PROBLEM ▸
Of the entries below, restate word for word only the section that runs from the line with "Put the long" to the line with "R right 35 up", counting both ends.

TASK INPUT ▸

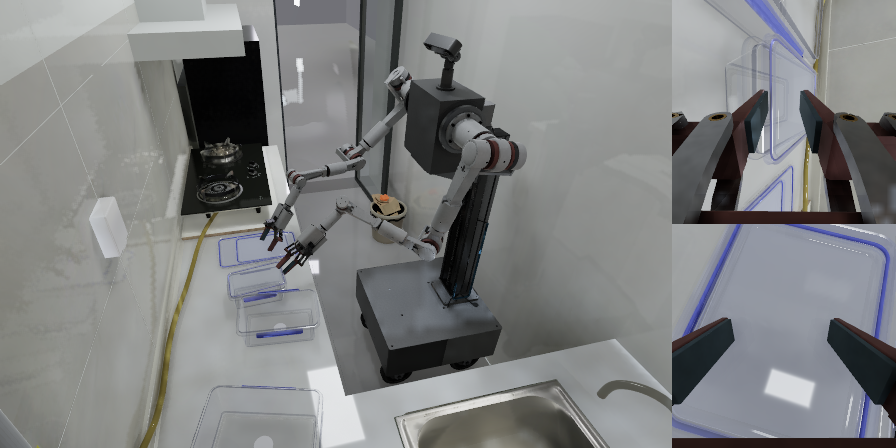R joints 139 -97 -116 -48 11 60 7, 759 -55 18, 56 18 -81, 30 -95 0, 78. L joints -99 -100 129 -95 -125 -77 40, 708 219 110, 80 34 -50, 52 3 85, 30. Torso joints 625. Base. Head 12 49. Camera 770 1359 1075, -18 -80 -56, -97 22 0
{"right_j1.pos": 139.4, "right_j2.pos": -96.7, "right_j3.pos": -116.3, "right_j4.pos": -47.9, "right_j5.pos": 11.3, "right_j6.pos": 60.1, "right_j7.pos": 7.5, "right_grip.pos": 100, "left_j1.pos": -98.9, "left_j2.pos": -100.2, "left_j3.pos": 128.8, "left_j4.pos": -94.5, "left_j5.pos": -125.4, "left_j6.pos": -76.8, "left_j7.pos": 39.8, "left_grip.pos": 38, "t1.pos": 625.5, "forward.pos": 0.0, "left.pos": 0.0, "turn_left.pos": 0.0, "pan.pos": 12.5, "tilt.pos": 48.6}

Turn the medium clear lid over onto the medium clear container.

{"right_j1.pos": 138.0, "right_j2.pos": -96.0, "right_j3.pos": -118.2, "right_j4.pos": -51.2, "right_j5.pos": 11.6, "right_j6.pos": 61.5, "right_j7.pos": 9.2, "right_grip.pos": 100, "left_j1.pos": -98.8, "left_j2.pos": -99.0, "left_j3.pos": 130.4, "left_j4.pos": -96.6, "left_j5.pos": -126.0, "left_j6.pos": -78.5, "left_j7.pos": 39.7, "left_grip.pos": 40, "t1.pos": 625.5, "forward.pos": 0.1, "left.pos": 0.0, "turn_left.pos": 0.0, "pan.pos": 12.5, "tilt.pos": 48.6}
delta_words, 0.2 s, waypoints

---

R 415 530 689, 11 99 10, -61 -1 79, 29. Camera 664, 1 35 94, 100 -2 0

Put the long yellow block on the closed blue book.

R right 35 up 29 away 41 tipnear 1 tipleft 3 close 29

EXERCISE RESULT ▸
Put the long yellow block on the closed blue book.

R right 35 up 29 away 41 tipnear 1 tipleft 3 close 29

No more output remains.